Glossary

Checkpoint

A snapshot of pipeline execution state recording which components have completed successfully. Used to resume failed pipelines from the last successful step.

Circuit Breaker

A resilience pattern that tracks consecutive failures and temporarily rejects calls when a failure threshold is reached. Prevents cascading failures by giving a failing component time to recover.

Component

A unit of work in a pipeline. Components extend PipelineComponent (or DataFlow) and implement a run() method.

CompositeHooks

A hooks implementation that delegates to multiple child hooks, allowing logging, metrics, audit, and data quality hooks to coexist.

ConfigurableInstance

A runtime-checkable protocol for components that can be instantiated from a configuration dictionary via from_config().

Data Quality Check

A validation rule that runs at a pipeline lifecycle point (before or after a component) to verify data integrity.

DataFlow

An abstract base class for Spark-aware pipeline components. Extends PipelineComponent with SparkSession injection and a logger.

HOCON

Human-Optimized Config Object Notation. A superset of JSON used for pipeline configuration files. Parsed by the dataconf library.

Hook

A callback interface that receives lifecycle events during pipeline execution (start, end, retry, etc.).

Pipeline Fingerprint

A hash of the pipeline configuration used to detect configuration changes between runs. Stale checkpoints are invalidated when the fingerprint changes.

PipelineComponent

The abstract base class for all pipeline components. Defines the name property and run() method.

RetryExecutor

Executes a callable with exponential backoff and optional jitter. Configurable per-component via HOCON retry blocks.

SchemaAwareDataFlow

A DataFlow subclass that declares input and output schemas and validates them automatically before and after run().

SchemaContract

A protocol for components that declare input and output schemas. Not runtime-checkable; use hasattr checks.

SecretsProvider

An abstract base class for secret backends.
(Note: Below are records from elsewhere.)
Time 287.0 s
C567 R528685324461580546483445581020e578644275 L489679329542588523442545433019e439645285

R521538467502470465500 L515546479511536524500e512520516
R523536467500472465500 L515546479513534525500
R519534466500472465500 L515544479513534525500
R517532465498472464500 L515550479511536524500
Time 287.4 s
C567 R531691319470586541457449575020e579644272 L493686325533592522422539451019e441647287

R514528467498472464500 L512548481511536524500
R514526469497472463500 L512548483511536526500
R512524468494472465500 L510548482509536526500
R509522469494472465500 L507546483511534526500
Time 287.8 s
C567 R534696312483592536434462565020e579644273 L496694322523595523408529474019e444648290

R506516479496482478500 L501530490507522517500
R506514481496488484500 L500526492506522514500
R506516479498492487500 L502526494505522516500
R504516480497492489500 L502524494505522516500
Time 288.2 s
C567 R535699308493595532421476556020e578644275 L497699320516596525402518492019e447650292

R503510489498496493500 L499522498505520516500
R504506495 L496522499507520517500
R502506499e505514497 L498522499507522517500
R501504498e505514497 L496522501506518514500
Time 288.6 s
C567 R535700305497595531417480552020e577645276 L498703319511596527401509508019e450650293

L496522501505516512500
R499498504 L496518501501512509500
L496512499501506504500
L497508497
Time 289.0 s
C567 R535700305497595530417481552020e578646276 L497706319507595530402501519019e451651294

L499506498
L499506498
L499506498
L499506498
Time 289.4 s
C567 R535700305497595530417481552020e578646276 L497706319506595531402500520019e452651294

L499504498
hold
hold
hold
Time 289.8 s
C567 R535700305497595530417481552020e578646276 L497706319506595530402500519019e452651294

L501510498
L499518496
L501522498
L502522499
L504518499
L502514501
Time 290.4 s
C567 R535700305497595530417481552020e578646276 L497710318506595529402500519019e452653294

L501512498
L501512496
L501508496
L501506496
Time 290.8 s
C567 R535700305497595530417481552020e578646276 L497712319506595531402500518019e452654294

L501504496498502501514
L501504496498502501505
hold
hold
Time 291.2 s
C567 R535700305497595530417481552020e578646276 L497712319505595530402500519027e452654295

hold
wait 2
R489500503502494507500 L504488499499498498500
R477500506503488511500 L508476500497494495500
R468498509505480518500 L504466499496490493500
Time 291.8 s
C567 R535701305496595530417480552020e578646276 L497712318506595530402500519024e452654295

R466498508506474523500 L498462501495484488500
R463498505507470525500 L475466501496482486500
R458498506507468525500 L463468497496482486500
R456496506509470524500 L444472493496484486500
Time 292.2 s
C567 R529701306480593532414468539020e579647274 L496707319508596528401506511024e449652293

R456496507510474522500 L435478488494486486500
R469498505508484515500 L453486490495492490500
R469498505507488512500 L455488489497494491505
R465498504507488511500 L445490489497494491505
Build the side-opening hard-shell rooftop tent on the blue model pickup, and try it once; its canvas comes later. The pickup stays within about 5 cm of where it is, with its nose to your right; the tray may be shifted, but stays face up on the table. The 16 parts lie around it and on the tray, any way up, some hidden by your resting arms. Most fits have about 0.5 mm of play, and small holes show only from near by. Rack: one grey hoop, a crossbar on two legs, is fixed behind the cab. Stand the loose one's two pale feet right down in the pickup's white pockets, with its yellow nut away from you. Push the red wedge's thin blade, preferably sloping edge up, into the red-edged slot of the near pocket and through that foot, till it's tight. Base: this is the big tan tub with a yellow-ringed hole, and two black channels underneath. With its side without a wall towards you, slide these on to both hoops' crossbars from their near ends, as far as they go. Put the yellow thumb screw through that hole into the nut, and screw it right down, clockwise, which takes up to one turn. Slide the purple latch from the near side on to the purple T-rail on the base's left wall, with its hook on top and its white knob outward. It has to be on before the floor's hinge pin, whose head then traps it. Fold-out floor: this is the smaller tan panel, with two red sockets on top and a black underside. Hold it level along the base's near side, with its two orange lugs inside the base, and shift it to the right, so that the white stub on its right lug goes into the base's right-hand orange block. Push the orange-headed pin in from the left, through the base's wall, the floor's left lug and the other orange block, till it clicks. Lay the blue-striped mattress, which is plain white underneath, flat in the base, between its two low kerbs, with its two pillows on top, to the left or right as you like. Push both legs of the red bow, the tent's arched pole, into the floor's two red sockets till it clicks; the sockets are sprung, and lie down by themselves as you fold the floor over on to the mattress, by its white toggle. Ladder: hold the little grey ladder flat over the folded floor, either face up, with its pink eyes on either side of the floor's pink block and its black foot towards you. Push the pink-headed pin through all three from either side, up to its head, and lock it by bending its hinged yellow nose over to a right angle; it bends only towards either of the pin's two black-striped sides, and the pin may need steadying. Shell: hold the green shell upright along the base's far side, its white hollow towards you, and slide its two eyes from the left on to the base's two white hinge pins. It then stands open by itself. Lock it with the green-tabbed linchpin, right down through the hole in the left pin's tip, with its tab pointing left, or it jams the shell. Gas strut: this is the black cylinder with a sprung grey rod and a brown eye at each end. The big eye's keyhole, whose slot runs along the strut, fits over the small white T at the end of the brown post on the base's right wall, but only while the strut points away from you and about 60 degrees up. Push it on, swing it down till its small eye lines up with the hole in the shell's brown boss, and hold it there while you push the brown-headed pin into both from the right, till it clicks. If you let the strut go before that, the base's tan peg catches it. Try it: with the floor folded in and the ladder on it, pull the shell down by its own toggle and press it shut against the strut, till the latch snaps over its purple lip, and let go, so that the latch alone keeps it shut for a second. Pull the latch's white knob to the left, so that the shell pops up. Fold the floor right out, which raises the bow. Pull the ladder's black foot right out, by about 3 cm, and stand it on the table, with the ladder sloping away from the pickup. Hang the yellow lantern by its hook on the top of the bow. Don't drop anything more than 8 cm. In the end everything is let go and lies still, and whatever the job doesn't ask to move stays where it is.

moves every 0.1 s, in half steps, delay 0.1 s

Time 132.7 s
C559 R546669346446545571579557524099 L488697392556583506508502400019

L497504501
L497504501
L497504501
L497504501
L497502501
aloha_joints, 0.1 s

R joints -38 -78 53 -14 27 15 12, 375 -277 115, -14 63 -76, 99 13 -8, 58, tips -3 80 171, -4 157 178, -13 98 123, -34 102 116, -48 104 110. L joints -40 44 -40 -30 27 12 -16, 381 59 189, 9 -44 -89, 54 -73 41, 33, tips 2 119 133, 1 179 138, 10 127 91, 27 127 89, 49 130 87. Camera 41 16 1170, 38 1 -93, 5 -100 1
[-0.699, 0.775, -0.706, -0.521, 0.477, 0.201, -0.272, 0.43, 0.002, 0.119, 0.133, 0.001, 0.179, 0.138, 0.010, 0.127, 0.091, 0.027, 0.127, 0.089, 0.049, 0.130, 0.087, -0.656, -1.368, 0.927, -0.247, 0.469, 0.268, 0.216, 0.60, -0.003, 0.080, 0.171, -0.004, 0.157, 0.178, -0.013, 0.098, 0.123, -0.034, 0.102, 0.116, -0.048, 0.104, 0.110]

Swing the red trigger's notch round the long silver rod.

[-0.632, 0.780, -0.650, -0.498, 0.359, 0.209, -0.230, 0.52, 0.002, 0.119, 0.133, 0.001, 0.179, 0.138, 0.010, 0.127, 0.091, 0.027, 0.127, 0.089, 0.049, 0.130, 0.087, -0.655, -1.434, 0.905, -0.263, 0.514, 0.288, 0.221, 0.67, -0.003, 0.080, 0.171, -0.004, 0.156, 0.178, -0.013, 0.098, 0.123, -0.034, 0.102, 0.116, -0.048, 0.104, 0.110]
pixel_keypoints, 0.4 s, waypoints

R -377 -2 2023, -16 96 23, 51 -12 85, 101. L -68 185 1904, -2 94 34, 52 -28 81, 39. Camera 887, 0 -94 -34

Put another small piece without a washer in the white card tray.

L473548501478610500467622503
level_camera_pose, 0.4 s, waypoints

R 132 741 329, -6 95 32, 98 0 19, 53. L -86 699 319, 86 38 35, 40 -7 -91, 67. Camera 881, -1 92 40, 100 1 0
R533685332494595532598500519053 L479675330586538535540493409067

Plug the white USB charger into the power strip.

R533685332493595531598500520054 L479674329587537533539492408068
Implementations include EnvSecretsProvider, AwsSecretsProvider, and VaultSecretsProvider.

SimplePipelineRunner

The main pipeline orchestrator. Loads components from configuration, resolves dependencies, and executes them in order with resilience and hooks.

SparkSessionWrapper

A thread-safe singleton that manages the SparkSession lifecycle, including Spark Connect support.

StreamingPipeline

An abstract base class for Spark Structured Streaming pipelines that combines a StreamingSource, optional transform, and StreamingSink.